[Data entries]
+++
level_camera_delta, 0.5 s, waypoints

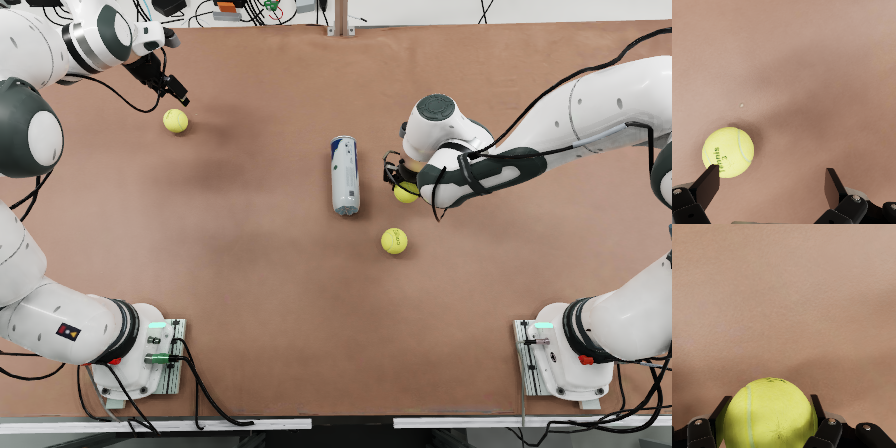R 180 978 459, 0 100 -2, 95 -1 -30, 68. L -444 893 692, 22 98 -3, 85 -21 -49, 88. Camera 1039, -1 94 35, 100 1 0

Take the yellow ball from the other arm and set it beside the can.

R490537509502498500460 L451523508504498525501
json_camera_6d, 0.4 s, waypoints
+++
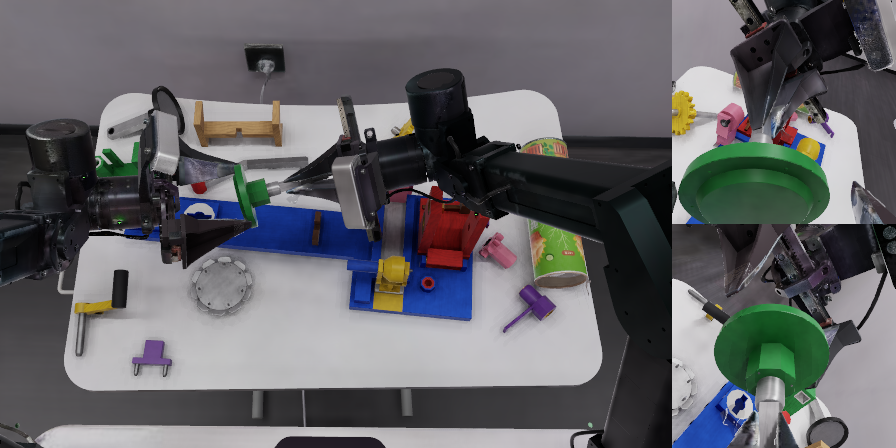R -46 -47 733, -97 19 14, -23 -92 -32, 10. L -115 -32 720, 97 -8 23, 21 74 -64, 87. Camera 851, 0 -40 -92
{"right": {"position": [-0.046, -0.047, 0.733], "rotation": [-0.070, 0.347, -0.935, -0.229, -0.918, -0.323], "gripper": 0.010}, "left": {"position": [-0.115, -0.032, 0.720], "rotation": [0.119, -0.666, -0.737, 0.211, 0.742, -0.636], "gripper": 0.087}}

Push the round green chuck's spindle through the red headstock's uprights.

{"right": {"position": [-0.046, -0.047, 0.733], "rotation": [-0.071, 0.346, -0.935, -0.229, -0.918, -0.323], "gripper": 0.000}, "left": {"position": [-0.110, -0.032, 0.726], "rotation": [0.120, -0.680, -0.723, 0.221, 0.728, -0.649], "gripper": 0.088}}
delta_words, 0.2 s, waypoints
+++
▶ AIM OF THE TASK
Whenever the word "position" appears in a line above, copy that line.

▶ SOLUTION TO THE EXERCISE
{"right": {"position": [-0.046, -0.047, 0.733], "rotation": [-0.070, 0.347, -0.935, -0.229, -0.918, -0.323], "gripper": 0.010}, "left": {"position": [-0.115, -0.032, 0.720], "rotation": [0.119, -0.666, -0.737, 0.211, 0.742, -0.636], "gripper": 0.087}}
{"right": {"position": [-0.046, -0.047, 0.733], "rotation": [-0.071, 0.346, -0.935, -0.229, -0.918, -0.323], "gripper": 0.000}, "left": {"position": [-0.110, -0.032, 0.726], "rotation": [0.120, -0.680, -0.723, 0.221, 0.728, -0.649], "gripper": 0.088}}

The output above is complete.